Depression goes well beyond a bad day or two. For some women, depression is a constant state of sadness, indifference, or hopelessness. Scientists have recognized family history and genetics to play a role in the depression rate for women versus men. However, women also face more triggers than men, including hormonal changes, psychological stress, and societal pressures. Chronic stress brought on by unique challenges women face can also lead to depression.

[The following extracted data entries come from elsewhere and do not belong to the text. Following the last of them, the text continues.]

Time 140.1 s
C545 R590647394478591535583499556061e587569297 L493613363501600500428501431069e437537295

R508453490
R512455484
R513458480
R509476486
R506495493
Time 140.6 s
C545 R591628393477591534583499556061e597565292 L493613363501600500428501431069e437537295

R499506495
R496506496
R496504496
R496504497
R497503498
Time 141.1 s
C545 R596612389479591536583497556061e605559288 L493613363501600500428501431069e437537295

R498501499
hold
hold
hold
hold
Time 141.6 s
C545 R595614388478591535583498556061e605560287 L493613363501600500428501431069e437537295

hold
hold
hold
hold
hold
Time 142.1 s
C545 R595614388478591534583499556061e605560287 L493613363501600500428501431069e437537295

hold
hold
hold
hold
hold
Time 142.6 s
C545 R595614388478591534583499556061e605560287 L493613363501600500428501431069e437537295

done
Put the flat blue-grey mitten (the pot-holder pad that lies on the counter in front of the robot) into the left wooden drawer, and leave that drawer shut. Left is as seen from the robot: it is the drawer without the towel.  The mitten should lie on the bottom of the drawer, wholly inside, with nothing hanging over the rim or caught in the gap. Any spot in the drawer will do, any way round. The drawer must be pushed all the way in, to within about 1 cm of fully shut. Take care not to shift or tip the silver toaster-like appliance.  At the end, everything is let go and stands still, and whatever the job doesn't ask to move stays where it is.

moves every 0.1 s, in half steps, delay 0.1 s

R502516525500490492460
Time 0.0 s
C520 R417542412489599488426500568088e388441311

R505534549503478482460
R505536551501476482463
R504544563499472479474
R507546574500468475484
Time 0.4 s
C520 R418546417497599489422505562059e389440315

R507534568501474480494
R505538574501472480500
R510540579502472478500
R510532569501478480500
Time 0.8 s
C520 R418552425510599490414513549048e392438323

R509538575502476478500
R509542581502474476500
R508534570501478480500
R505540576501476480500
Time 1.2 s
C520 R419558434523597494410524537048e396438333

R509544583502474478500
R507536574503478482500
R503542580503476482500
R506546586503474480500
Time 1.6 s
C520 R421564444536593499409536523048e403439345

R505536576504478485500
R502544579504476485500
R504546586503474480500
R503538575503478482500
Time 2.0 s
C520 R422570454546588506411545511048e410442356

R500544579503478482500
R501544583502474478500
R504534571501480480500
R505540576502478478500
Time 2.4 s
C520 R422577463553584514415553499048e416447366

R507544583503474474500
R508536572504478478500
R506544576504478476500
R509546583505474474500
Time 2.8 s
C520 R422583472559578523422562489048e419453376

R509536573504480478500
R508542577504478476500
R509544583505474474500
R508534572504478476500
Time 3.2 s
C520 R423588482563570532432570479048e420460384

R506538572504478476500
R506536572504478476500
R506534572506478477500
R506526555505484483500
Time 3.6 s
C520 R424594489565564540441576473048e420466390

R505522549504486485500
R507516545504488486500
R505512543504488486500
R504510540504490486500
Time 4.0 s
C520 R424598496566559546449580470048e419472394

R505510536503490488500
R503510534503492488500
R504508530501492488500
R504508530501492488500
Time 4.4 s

Understanding stressful life experiences

Women go through significant life experiences. Menstruation, pregnancy, and menopause can cause side effects that may trigger depression. Women also navigate miscarriages, infertility, and breast, ovarian, and cervical cancers. Stressful life experiences are often internalized, leading to isolation and hopelessness.

All about hormones

Hormonal changes can trigger mood fluctuations. Hormonal changes may not cause depression but can be a significant contributing factor. Women’s peak onset of depressive disorders is during reproductive years, ages 25 to 44. The female hormones estrogen and progesterone fluctuate during menstruation and pregnancy. These changes can affect neurotransmitters and circadian systems, which may cause mood and anxiety disorders.

Breaking societal norms

Societal norms and expectations also affect the rates of depression between men and women. Some women still face the societal pressures of marriage and having kids at a younger age. Despite the changes in gender roles, stay-at-home moms are still highly undervalued by society. On the other hand, women who pursue careers face discrimination and pay gaps. Coping with these disparities is complex and can result in depression.

Treating depression

Overcoming depression can be difficult, but there are several steps women can take to improve mental health. Seeking help from a mental health professional is often needed. In some cases, a therapist may recommend prescription medication. Maintaining a solid support group of family and friends helps reduce feelings of isolation. Consulting with a hormone specialist may be necessary to identify and treat underlying hormonal issues. In addition, maintaining a healthy diet, adequate exercise, and stress management techniques can provide long-term benefits.

Your mental health matters

Caring for mental health is vital, regardless of gender. Depression can impact all aspects of life. Improving mental health promotes a stronger coping ability, a positive self-image, healthier relationships, and more productivity. Women play a vital role in society and are more prone to depression. Identifying the problem and seeking help can save lives.